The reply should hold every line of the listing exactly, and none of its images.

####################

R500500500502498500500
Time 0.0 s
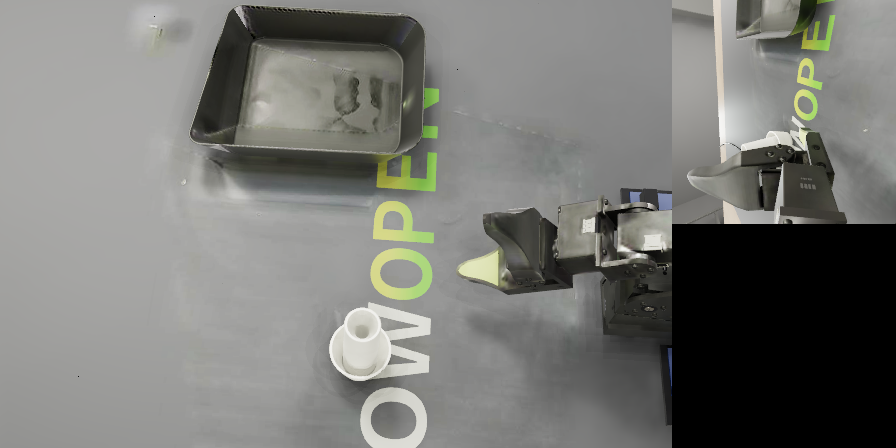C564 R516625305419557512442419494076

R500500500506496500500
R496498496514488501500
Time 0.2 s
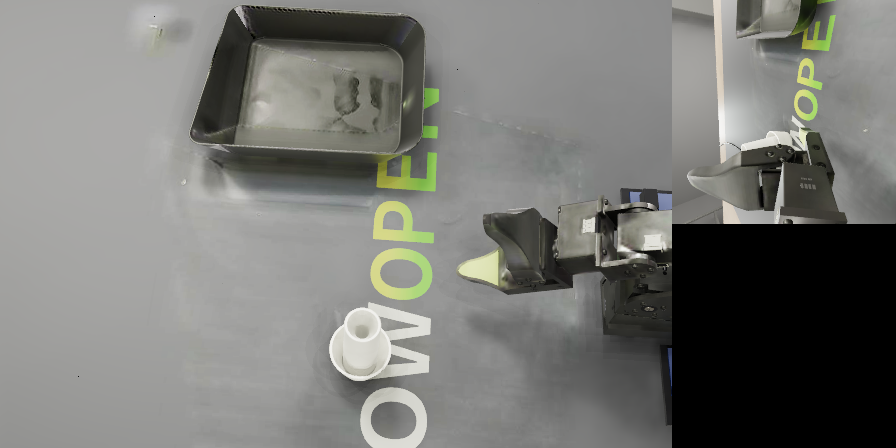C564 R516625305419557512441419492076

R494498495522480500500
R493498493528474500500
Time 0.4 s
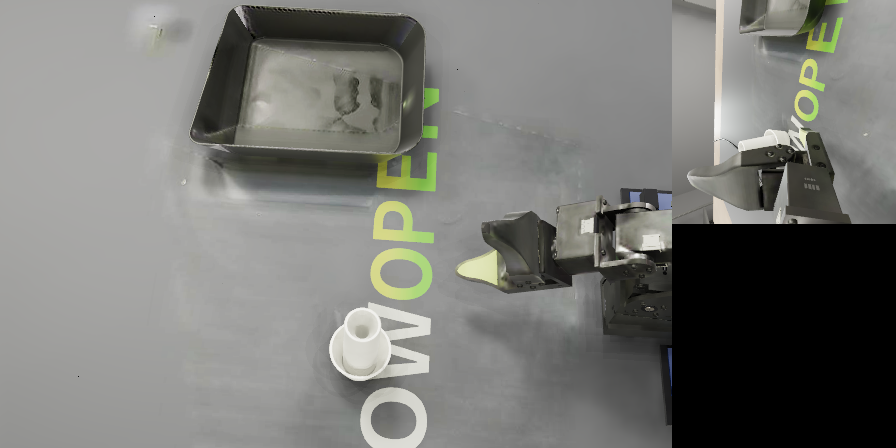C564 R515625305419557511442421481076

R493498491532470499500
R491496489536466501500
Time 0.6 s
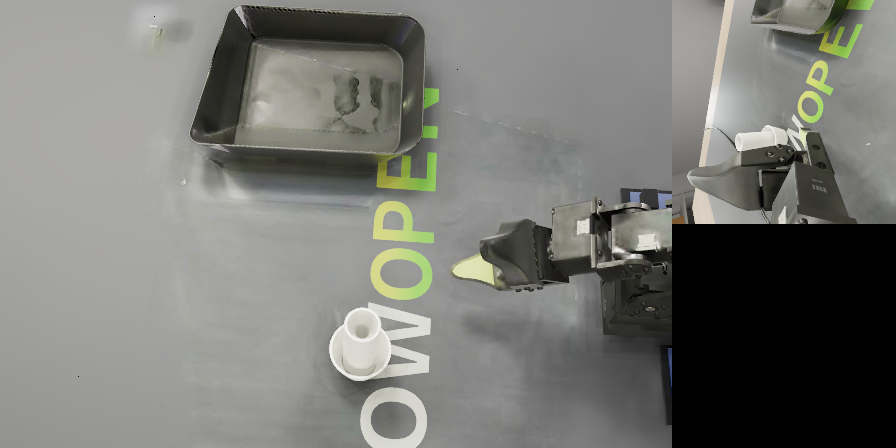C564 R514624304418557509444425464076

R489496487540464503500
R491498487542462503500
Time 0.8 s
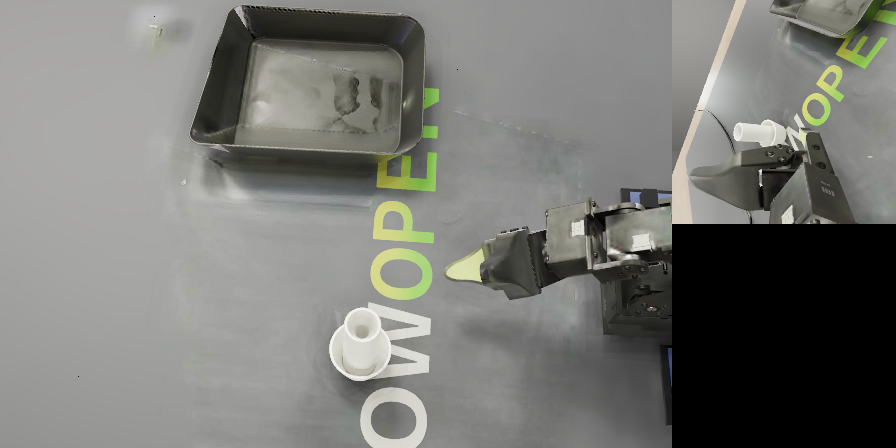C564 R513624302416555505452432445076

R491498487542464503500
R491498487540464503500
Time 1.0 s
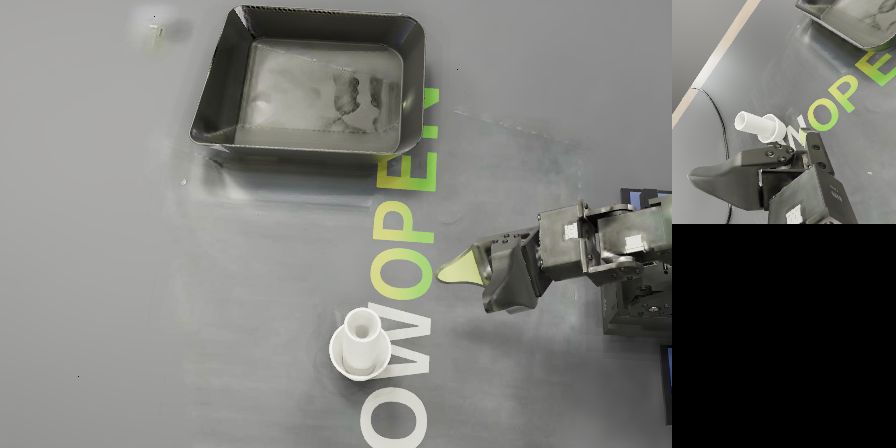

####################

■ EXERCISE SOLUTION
R500500500502498500500
Time 0.0 s
C564 R516625305419557512442419494076

R500500500506496500500
R496498496514488501500
Time 0.2 s
C564 R516625305419557512441419492076

R494498495522480500500
R493498493528474500500
Time 0.4 s
C564 R515625305419557511442421481076

R493498491532470499500
R491496489536466501500
Time 0.6 s
C564 R514624304418557509444425464076

R489496487540464503500
R491498487542462503500
Time 0.8 s
C564 R513624302416555505452432445076

R491498487542464503500
R491498487540464503500
Time 1.0 s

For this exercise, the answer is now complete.